FlexNovo is a new molecular design program based on the FlexX-technology of incrementally constructing a ligand in an active site. It facilitates a fragment-based approach to de novo design in the context of the 3D-structure of the target.
- Fragment spaces consist of sets of molecular fragments that have specific 'link atoms' as open valences. Different 'link types' represent different chemical environments. A set of rules determines which link types are compatible (i.e. can be connected). Fragment spaces can be focused libraries derived from known binders or general fragment collections with link-rules. A space with only 16 000 fragments easily spans a chemical space of about 1018 virtual compounds of reasonable size, thus covering a considerable part of the 'chemical universe'.

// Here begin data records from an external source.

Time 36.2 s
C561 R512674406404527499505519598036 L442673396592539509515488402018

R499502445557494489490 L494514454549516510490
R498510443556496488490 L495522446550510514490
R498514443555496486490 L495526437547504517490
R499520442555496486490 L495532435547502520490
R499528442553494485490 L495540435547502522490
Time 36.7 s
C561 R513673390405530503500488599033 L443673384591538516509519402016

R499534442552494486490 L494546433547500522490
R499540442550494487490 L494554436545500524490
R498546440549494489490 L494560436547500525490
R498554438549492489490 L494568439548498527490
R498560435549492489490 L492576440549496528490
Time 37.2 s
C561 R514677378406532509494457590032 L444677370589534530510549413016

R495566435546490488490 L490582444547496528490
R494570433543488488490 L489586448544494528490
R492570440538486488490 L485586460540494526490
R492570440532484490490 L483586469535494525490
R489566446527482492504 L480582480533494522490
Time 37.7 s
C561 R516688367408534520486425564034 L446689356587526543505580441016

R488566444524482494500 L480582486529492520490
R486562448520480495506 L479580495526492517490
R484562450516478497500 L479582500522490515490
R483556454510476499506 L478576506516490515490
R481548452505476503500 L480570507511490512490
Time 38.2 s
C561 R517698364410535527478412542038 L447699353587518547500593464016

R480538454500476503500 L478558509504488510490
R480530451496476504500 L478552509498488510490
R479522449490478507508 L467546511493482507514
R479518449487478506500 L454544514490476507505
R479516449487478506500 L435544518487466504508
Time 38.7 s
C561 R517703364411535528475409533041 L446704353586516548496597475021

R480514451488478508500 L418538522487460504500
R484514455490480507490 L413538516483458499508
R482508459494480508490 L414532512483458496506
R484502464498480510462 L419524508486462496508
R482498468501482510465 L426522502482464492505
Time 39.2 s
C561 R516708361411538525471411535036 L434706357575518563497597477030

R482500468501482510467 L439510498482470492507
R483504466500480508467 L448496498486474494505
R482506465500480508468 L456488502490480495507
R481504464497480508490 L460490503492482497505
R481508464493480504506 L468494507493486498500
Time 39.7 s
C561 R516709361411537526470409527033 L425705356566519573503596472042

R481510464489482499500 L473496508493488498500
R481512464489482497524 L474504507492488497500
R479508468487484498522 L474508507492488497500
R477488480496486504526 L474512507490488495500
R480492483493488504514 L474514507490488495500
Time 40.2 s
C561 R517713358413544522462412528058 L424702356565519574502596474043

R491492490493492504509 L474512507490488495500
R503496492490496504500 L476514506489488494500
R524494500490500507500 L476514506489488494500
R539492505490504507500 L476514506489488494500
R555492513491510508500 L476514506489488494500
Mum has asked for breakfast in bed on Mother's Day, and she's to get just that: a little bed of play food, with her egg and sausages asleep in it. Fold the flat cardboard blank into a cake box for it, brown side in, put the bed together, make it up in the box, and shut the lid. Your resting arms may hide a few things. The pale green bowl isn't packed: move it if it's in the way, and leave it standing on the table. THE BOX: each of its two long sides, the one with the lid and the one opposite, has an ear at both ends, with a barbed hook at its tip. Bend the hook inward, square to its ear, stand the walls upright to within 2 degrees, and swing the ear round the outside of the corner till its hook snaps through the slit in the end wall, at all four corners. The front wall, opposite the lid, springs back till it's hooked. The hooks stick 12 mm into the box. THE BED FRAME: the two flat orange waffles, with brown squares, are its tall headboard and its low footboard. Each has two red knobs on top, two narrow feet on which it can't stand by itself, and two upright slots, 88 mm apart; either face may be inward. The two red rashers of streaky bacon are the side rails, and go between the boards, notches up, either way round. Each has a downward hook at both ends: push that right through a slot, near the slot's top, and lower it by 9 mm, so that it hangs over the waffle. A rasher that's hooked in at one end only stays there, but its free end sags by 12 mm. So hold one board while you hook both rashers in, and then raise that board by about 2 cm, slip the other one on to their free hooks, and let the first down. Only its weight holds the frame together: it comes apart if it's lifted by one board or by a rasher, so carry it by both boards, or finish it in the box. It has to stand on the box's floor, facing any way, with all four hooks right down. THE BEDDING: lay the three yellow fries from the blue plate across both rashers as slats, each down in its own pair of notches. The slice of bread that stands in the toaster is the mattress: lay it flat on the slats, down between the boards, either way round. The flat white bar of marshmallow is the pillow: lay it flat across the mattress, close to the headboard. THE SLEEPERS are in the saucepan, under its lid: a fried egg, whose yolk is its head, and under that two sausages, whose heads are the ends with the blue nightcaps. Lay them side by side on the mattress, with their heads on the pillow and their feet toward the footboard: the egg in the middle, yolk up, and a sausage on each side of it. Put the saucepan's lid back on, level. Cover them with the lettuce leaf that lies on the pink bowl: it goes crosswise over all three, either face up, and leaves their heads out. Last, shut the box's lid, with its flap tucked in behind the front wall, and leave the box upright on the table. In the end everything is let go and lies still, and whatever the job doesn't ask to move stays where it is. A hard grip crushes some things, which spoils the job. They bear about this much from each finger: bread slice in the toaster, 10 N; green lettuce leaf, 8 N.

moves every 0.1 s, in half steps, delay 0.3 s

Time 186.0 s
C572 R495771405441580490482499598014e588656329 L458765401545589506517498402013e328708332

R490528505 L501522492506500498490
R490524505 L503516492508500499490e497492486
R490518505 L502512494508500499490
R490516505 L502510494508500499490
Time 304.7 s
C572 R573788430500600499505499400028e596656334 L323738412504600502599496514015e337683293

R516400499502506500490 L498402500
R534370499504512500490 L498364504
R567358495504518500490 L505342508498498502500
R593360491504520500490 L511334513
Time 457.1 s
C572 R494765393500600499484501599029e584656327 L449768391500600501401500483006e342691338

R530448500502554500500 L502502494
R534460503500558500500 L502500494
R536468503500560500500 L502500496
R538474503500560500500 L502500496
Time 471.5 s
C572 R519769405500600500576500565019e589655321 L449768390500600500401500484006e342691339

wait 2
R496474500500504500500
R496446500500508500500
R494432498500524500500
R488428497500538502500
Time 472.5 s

- The FlexNovo algorithm is based on the incremental construction procedure as implemented in FlexX. In a first step FlexNovo places all available fragments. It takes the best scoring fragments entering the following steps during which compatible fragments are successively added to the so far obtained set of placements. All available scoring functions known from FlexX can be used for ranking the (intermediate) results. Additionally, FlexNovo considers a multitude of physicochemical property, geometry and diversity filter criteria. For the initial placement step, it also evaluates the compliance with pharmacophore-type constraints as known from FlexX-Pharm.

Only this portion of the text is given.